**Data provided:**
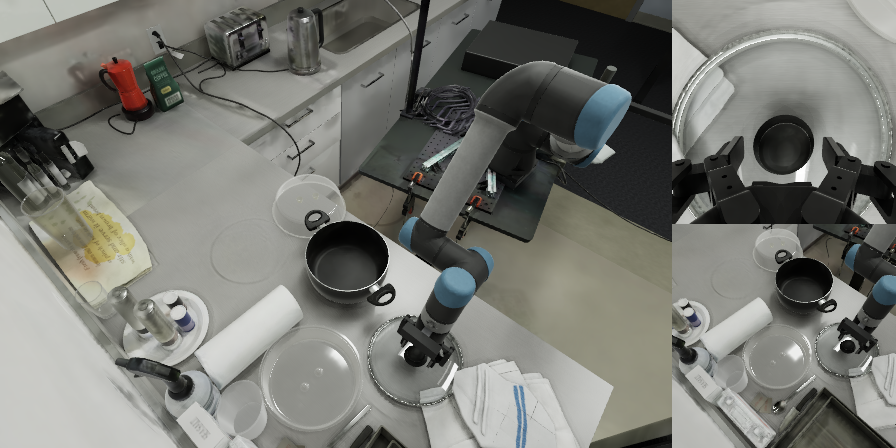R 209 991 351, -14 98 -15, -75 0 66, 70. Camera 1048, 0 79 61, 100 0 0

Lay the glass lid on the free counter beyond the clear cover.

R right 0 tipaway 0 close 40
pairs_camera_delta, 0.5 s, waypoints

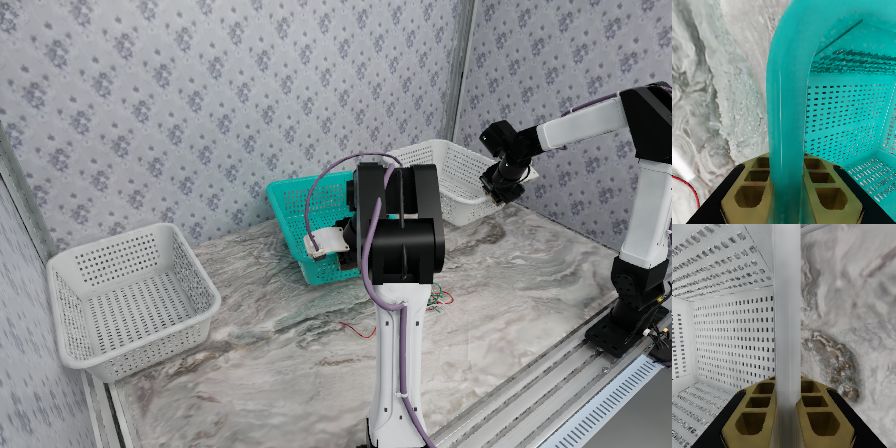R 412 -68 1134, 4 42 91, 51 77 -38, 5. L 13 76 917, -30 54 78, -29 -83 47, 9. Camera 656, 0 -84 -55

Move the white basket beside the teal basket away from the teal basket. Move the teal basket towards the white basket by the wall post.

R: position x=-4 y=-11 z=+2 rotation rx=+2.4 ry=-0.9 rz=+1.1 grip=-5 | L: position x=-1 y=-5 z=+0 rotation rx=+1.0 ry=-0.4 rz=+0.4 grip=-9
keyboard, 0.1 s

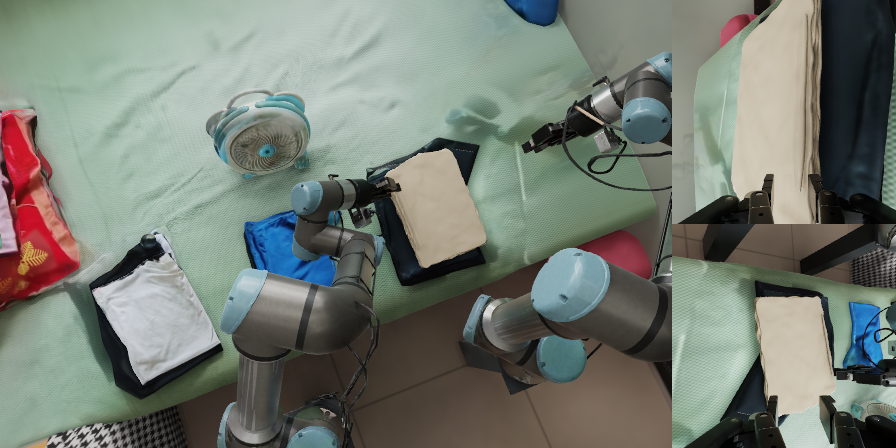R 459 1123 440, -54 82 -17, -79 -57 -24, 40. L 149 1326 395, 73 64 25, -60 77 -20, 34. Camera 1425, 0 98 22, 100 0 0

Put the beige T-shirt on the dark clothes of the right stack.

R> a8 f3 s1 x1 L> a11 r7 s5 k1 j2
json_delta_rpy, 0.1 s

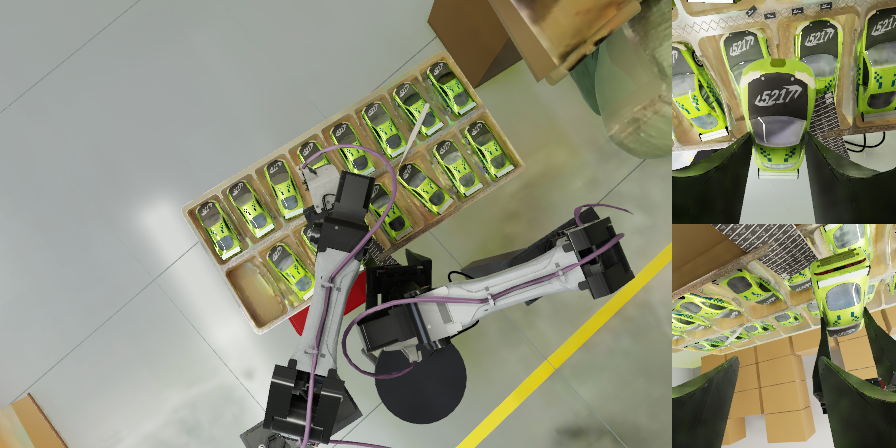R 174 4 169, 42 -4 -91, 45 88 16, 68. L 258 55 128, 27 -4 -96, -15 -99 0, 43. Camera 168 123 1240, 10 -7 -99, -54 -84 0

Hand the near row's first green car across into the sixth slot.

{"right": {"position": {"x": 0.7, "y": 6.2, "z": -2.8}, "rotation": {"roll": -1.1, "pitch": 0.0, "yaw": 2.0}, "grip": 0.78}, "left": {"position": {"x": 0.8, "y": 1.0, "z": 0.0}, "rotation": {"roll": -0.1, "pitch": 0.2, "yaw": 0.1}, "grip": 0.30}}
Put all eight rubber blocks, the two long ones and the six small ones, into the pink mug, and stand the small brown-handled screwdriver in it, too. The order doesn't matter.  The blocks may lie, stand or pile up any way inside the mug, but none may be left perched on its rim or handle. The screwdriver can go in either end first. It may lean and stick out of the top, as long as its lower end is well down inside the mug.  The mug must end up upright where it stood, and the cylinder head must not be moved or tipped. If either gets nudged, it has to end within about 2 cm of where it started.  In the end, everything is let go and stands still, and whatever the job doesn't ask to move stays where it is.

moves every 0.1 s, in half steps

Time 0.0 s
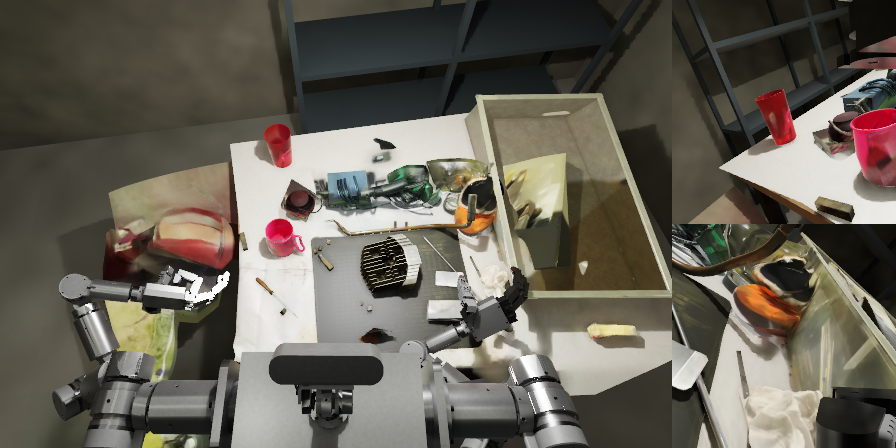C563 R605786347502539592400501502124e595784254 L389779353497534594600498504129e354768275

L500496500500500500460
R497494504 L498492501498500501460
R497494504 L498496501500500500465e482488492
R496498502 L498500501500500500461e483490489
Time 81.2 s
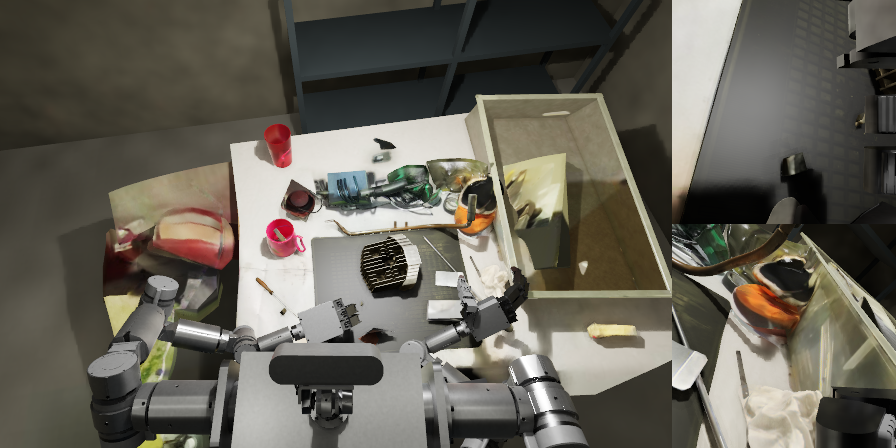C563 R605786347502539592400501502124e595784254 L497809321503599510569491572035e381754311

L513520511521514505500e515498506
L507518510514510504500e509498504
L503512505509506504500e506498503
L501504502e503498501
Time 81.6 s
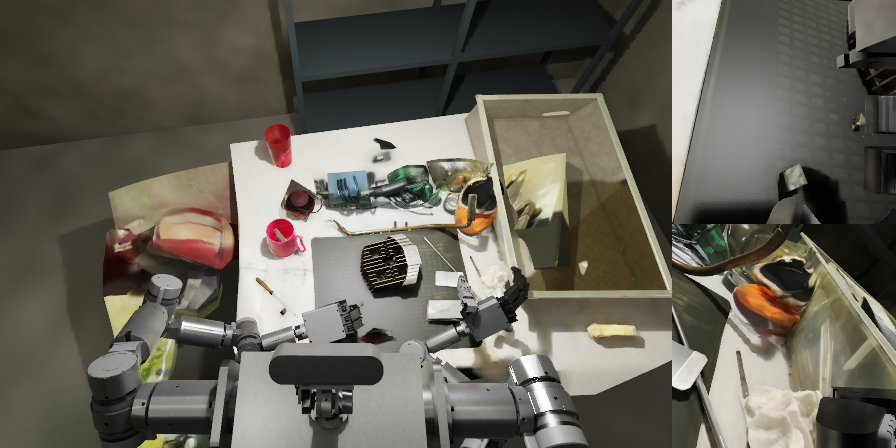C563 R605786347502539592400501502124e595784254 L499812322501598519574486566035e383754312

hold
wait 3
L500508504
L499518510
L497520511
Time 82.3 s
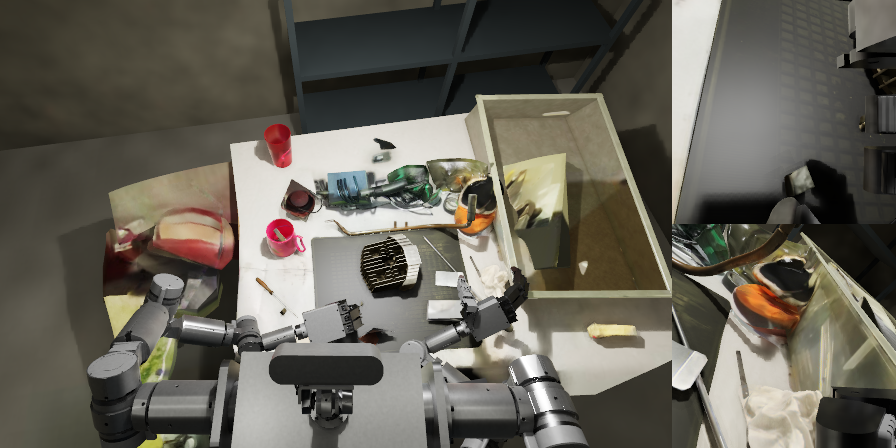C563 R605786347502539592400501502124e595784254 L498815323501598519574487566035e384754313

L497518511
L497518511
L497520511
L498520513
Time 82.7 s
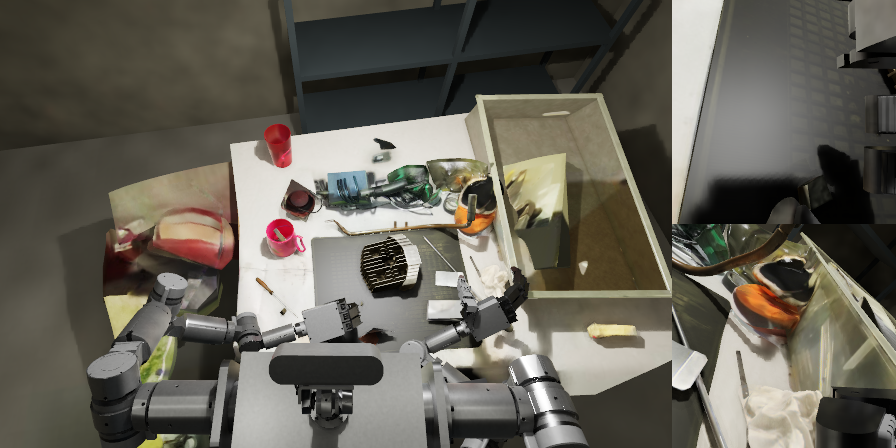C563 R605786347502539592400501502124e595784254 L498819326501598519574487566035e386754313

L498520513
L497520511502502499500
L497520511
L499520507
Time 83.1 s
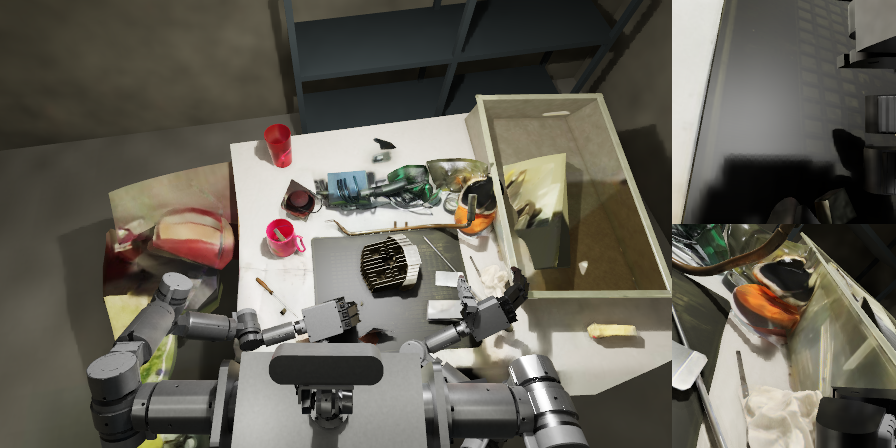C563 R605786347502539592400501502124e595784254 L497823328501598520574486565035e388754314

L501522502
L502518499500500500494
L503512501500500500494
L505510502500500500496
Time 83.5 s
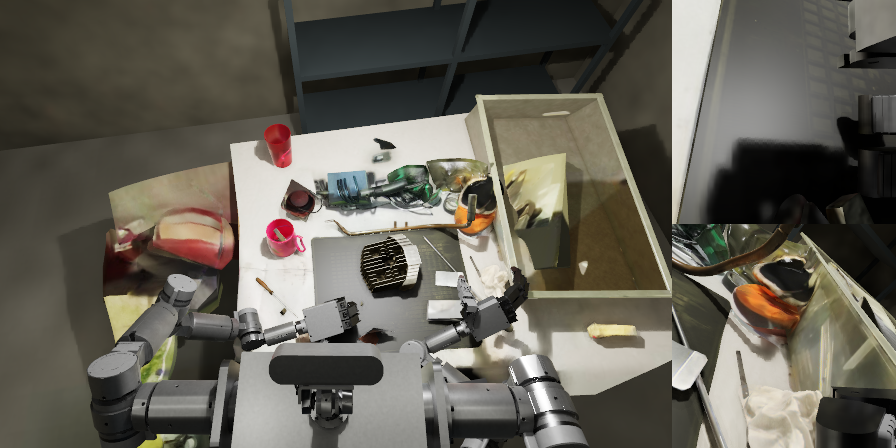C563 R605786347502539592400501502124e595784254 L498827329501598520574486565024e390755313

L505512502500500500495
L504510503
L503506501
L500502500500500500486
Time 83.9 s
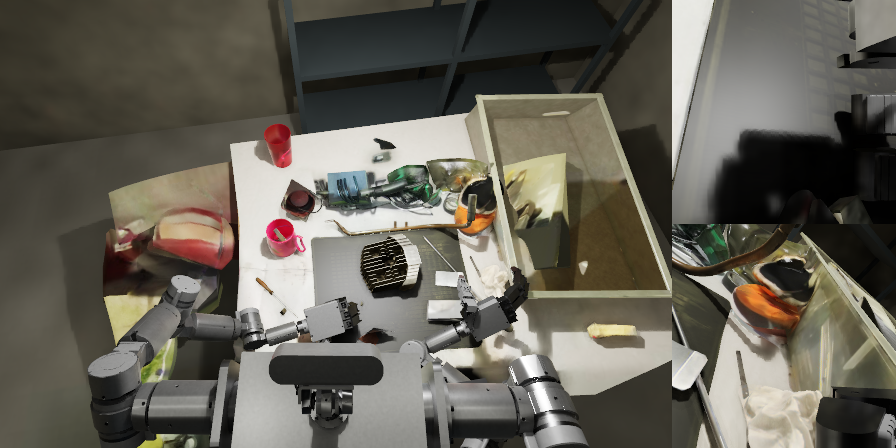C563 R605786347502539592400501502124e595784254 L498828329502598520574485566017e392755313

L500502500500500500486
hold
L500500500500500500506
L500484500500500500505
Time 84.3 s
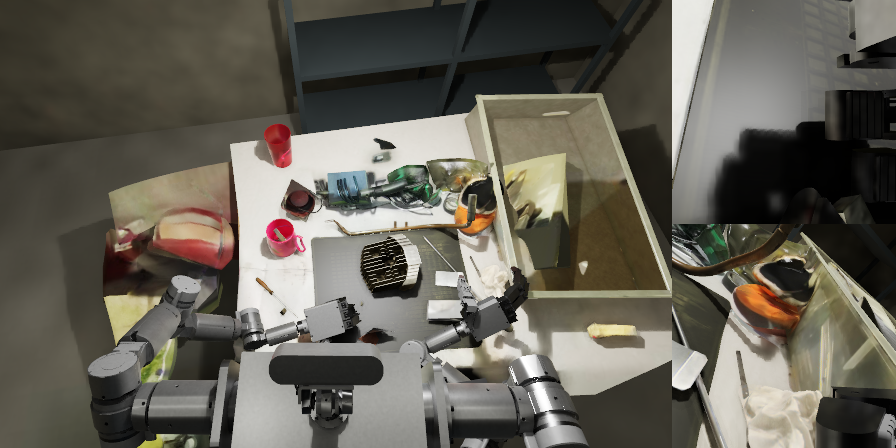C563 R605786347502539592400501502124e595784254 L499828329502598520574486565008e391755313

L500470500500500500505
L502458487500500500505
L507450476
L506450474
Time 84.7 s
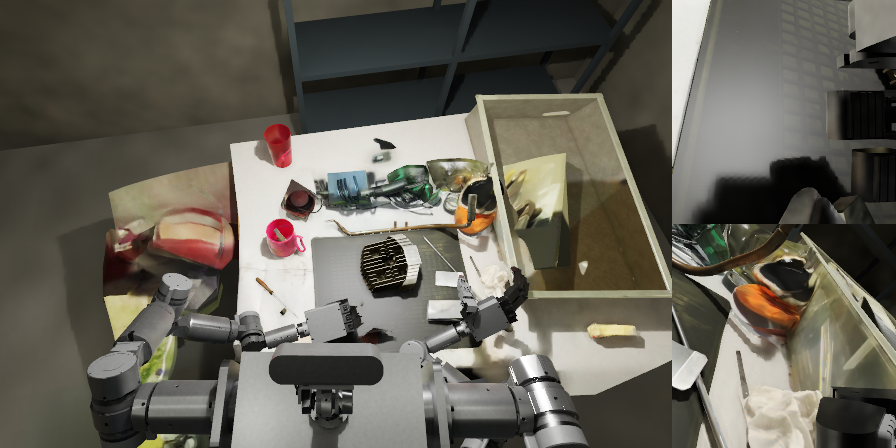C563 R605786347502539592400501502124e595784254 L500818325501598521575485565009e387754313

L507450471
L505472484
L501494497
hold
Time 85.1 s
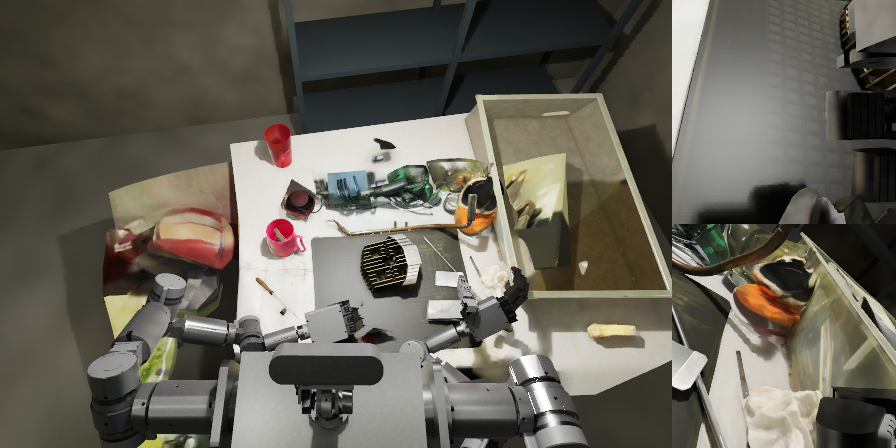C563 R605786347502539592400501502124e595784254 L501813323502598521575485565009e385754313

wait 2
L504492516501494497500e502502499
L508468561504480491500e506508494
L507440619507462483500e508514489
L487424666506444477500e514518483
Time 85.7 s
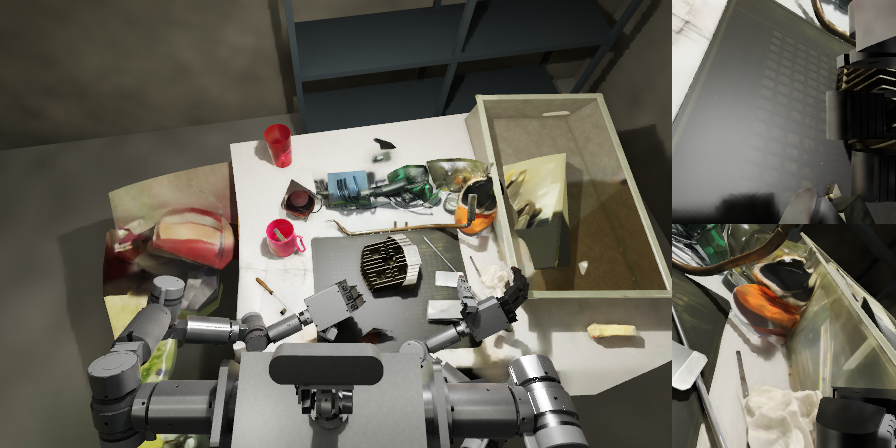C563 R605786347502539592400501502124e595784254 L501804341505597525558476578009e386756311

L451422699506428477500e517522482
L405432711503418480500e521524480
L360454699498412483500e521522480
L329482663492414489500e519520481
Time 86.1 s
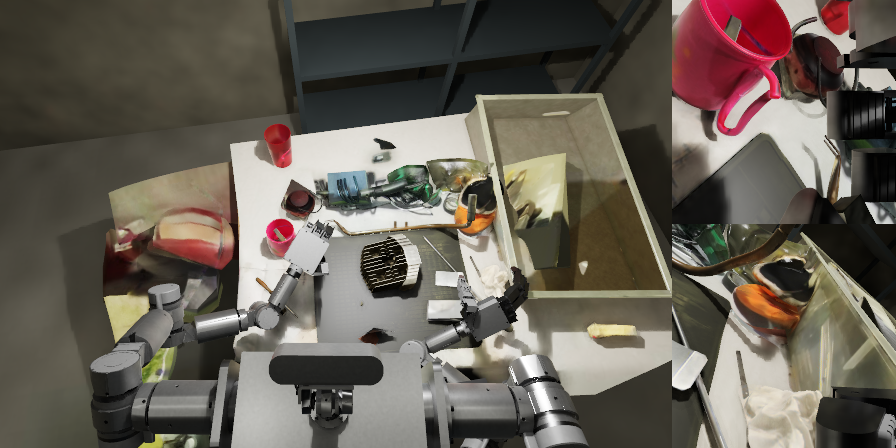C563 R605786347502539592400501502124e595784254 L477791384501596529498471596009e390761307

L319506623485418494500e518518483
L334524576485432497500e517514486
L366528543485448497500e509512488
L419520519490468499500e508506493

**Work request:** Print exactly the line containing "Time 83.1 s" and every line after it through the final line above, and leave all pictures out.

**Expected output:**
Time 83.1 s
C563 R605786347502539592400501502124e595784254 L497823328501598520574486565035e388754314

L501522502
L502518499500500500494
L503512501500500500494
L505510502500500500496
Time 83.5 s
C563 R605786347502539592400501502124e595784254 L498827329501598520574486565024e390755313

L505512502500500500495
L504510503
L503506501
L500502500500500500486
Time 83.9 s
C563 R605786347502539592400501502124e595784254 L498828329502598520574485566017e392755313

L500502500500500500486
hold
L500500500500500500506
L500484500500500500505
Time 84.3 s
C563 R605786347502539592400501502124e595784254 L499828329502598520574486565008e391755313

L500470500500500500505
L502458487500500500505
L507450476
L506450474
Time 84.7 s
C563 R605786347502539592400501502124e595784254 L500818325501598521575485565009e387754313

L507450471
L505472484
L501494497
hold
Time 85.1 s
C563 R605786347502539592400501502124e595784254 L501813323502598521575485565009e385754313

wait 2
L504492516501494497500e502502499
L508468561504480491500e506508494
L507440619507462483500e508514489
L487424666506444477500e514518483
Time 85.7 s
C563 R605786347502539592400501502124e595784254 L501804341505597525558476578009e386756311

L451422699506428477500e517522482
L405432711503418480500e521524480
L360454699498412483500e521522480
L329482663492414489500e519520481
Time 86.1 s
C563 R605786347502539592400501502124e595784254 L477791384501596529498471596009e390761307

L319506623485418494500e518518483
L334524576485432497500e517514486
L366528543485448497500e509512488
L419520519490468499500e508506493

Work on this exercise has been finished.